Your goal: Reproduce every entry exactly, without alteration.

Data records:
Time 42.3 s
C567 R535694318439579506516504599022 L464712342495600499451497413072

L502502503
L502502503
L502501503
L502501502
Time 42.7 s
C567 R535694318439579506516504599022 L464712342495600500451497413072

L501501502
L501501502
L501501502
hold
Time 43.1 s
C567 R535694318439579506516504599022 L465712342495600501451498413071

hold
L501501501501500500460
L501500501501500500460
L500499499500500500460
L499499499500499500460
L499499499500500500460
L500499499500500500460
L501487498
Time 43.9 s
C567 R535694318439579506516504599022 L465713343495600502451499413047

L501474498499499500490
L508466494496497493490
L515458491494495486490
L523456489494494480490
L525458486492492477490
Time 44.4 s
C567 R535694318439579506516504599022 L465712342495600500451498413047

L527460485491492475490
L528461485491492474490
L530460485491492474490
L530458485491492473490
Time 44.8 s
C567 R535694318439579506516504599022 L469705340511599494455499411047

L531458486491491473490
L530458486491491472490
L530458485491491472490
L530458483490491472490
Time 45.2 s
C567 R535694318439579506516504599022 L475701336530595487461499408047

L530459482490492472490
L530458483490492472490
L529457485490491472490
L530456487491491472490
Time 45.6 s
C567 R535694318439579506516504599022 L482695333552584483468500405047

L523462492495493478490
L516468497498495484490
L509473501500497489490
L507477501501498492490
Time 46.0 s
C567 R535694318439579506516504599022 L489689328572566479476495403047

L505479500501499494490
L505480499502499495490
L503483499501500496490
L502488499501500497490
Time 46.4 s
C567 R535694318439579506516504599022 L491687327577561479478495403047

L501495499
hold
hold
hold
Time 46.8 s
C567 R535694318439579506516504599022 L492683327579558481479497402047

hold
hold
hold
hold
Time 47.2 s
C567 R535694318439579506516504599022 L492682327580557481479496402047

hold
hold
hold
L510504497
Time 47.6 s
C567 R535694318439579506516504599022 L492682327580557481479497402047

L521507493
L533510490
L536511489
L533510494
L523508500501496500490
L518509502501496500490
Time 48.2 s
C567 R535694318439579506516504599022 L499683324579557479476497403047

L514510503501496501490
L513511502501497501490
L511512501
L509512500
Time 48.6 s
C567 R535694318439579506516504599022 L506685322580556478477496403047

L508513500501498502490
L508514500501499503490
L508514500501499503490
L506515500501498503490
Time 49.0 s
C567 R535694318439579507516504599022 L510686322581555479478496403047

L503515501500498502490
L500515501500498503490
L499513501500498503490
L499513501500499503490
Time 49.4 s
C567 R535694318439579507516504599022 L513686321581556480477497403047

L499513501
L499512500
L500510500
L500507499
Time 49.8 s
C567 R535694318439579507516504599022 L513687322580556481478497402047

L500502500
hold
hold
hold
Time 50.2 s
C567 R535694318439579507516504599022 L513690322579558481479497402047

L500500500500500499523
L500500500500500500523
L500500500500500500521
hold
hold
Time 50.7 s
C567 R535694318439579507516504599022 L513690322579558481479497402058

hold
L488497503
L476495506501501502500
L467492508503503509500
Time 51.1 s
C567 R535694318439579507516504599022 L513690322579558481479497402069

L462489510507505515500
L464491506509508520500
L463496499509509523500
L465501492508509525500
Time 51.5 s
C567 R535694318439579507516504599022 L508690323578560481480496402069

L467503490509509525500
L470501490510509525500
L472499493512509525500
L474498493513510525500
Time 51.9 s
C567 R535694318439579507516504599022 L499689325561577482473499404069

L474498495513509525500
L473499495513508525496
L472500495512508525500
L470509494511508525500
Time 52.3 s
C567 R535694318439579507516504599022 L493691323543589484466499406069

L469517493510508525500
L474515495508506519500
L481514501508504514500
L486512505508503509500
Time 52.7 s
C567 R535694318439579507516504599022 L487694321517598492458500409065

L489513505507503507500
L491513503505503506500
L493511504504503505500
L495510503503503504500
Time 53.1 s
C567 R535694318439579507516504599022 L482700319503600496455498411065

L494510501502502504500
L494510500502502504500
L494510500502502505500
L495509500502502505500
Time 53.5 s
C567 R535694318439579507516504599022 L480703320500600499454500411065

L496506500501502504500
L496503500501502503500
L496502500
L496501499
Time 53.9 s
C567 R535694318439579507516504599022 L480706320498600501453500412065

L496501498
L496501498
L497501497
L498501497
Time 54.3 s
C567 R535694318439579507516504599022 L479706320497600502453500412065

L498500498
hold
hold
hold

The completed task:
Time 42.3 s
C567 R535694318439579506516504599022 L464712342495600499451497413072

L502502503
L502502503
L502501503
L502501502
Time 42.7 s
C567 R535694318439579506516504599022 L464712342495600500451497413072

L501501502
L501501502
L501501502
hold
Time 43.1 s
C567 R535694318439579506516504599022 L465712342495600501451498413071

hold
L501501501501500500460
L501500501501500500460
L500499499500500500460
L499499499500499500460
L499499499500500500460
L500499499500500500460
L501487498
Time 43.9 s
C567 R535694318439579506516504599022 L465713343495600502451499413047

L501474498499499500490
L508466494496497493490
L515458491494495486490
L523456489494494480490
L525458486492492477490
Time 44.4 s
C567 R535694318439579506516504599022 L465712342495600500451498413047

L527460485491492475490
L528461485491492474490
L530460485491492474490
L530458485491492473490
Time 44.8 s
C567 R535694318439579506516504599022 L469705340511599494455499411047

L531458486491491473490
L530458486491491472490
L530458485491491472490
L530458483490491472490
Time 45.2 s
C567 R535694318439579506516504599022 L475701336530595487461499408047

L530459482490492472490
L530458483490492472490
L529457485490491472490
L530456487491491472490
Time 45.6 s
C567 R535694318439579506516504599022 L482695333552584483468500405047

L523462492495493478490
L516468497498495484490
L509473501500497489490
L507477501501498492490
Time 46.0 s
C567 R535694318439579506516504599022 L489689328572566479476495403047

L505479500501499494490
L505480499502499495490
L503483499501500496490
L502488499501500497490
Time 46.4 s
C567 R535694318439579506516504599022 L491687327577561479478495403047

L501495499
hold
hold
hold
Time 46.8 s
C567 R535694318439579506516504599022 L492683327579558481479497402047

hold
hold
hold
hold
Time 47.2 s
C567 R535694318439579506516504599022 L492682327580557481479496402047

hold
hold
hold
L510504497
Time 47.6 s
C567 R535694318439579506516504599022 L492682327580557481479497402047

L521507493
L533510490
L536511489
L533510494
L523508500501496500490
L518509502501496500490
Time 48.2 s
C567 R535694318439579506516504599022 L499683324579557479476497403047

L514510503501496501490
L513511502501497501490
L511512501
L509512500
Time 48.6 s
C567 R535694318439579506516504599022 L506685322580556478477496403047

L508513500501498502490
L508514500501499503490
L508514500501499503490
L506515500501498503490
Time 49.0 s
C567 R535694318439579507516504599022 L510686322581555479478496403047

L503515501500498502490
L500515501500498503490
L499513501500498503490
L499513501500499503490
Time 49.4 s
C567 R535694318439579507516504599022 L513686321581556480477497403047

L499513501
L499512500
L500510500
L500507499
Time 49.8 s
C567 R535694318439579507516504599022 L513687322580556481478497402047

L500502500
hold
hold
hold
Time 50.2 s
C567 R535694318439579507516504599022 L513690322579558481479497402047

L500500500500500499523
L500500500500500500523
L500500500500500500521
hold
hold
Time 50.7 s
C567 R535694318439579507516504599022 L513690322579558481479497402058

hold
L488497503
L476495506501501502500
L467492508503503509500
Time 51.1 s
C567 R535694318439579507516504599022 L513690322579558481479497402069

L462489510507505515500
L464491506509508520500
L463496499509509523500
L465501492508509525500
Time 51.5 s
C567 R535694318439579507516504599022 L508690323578560481480496402069

L467503490509509525500
L470501490510509525500
L472499493512509525500
L474498493513510525500
Time 51.9 s
C567 R535694318439579507516504599022 L499689325561577482473499404069

L474498495513509525500
L473499495513508525496
L472500495512508525500
L470509494511508525500
Time 52.3 s
C567 R535694318439579507516504599022 L493691323543589484466499406069

L469517493510508525500
L474515495508506519500
L481514501508504514500
L486512505508503509500
Time 52.7 s
C567 R535694318439579507516504599022 L487694321517598492458500409065

L489513505507503507500
L491513503505503506500
L493511504504503505500
L495510503503503504500
Time 53.1 s
C567 R535694318439579507516504599022 L482700319503600496455498411065

L494510501502502504500
L494510500502502504500
L494510500502502505500
L495509500502502505500
Time 53.5 s
C567 R535694318439579507516504599022 L480703320500600499454500411065

L496506500501502504500
L496503500501502503500
L496502500
L496501499
Time 53.9 s
C567 R535694318439579507516504599022 L480706320498600501453500412065

L496501498
L496501498
L497501497
L498501497
Time 54.3 s
C567 R535694318439579507516504599022 L479706320497600502453500412065

L498500498
hold
hold
hold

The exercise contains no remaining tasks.